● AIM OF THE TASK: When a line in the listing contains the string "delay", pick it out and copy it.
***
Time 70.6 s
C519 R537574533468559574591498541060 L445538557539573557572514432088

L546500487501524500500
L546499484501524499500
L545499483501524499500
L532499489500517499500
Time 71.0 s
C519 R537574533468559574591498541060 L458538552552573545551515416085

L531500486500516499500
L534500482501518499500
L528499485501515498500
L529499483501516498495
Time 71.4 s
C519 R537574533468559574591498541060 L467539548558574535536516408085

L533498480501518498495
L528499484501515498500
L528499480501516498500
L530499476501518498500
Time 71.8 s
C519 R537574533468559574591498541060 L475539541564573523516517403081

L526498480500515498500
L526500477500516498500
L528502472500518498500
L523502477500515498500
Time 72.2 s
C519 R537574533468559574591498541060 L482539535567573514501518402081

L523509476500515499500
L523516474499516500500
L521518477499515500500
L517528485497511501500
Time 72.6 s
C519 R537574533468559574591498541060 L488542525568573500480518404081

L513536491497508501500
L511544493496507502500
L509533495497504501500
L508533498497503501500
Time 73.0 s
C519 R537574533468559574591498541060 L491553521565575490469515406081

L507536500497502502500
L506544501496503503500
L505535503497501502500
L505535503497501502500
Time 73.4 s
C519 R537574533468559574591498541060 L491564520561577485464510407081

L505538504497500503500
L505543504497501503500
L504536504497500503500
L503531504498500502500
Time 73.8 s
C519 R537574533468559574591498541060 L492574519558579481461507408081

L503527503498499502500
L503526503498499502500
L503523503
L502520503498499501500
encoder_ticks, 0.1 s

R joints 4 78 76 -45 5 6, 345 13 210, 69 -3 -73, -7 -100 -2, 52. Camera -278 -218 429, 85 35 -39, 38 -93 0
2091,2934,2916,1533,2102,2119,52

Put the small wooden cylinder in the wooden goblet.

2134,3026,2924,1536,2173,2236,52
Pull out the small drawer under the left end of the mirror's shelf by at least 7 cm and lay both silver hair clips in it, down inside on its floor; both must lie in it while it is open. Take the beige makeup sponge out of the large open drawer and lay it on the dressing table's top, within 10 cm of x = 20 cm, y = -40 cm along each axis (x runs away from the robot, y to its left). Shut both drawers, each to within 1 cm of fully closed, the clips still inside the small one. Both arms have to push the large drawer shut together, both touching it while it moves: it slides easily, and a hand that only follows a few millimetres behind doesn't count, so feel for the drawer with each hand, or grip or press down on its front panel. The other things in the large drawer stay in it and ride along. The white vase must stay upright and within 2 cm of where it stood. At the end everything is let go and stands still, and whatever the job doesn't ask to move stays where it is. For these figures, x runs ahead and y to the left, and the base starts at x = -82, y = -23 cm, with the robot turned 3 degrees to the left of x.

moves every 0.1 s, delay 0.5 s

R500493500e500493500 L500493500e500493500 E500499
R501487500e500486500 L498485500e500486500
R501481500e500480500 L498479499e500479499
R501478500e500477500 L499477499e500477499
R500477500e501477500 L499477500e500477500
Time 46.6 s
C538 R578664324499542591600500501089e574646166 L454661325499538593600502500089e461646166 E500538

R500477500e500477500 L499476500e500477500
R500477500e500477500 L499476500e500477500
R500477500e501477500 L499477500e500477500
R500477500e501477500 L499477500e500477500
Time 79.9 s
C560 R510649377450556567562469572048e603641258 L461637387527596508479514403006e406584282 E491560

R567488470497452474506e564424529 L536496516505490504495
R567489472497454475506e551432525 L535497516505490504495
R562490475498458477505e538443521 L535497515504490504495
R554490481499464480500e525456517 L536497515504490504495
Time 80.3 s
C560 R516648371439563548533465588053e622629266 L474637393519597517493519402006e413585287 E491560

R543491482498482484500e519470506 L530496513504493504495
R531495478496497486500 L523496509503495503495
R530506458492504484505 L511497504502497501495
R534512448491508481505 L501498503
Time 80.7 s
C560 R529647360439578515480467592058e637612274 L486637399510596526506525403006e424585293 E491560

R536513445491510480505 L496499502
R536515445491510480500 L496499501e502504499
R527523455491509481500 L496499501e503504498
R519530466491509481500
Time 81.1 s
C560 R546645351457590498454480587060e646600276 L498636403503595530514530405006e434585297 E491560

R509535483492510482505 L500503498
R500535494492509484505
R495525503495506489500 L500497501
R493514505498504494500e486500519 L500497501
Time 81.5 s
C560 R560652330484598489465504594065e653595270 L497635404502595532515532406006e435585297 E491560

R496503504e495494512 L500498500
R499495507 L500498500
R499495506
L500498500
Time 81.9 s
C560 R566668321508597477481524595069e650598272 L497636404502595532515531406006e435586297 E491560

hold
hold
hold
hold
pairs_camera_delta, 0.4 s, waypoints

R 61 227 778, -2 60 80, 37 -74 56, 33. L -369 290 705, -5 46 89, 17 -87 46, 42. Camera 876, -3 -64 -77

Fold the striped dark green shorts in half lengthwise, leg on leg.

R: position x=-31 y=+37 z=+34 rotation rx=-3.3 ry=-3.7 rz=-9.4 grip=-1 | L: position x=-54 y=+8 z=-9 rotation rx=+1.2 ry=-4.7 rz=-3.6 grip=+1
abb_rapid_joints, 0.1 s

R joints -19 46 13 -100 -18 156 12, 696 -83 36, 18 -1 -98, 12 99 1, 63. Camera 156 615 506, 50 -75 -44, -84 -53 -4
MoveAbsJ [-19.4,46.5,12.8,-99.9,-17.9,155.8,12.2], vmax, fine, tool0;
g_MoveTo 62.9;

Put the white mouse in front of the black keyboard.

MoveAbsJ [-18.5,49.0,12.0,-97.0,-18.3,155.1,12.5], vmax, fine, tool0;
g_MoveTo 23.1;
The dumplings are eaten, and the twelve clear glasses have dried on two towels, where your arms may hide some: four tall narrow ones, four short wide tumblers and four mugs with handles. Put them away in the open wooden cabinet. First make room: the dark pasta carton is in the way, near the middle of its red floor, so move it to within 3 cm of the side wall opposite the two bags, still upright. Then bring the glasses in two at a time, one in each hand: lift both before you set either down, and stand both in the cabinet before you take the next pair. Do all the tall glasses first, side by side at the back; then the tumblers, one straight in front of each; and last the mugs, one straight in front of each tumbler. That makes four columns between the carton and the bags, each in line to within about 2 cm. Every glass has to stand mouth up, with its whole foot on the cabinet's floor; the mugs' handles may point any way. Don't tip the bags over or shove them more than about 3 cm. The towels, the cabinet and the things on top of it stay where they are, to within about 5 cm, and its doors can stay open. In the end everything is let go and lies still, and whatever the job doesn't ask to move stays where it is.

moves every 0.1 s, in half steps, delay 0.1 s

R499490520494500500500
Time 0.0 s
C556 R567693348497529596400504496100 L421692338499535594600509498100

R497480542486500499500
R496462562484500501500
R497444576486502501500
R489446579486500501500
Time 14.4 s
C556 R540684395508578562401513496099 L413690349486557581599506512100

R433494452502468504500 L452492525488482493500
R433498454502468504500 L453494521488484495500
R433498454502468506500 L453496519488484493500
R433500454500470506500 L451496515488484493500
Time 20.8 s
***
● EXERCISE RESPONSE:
moves every 0.1 s, delay 0.5 s
moves every 0.1 s, in half steps, delay 0.1 s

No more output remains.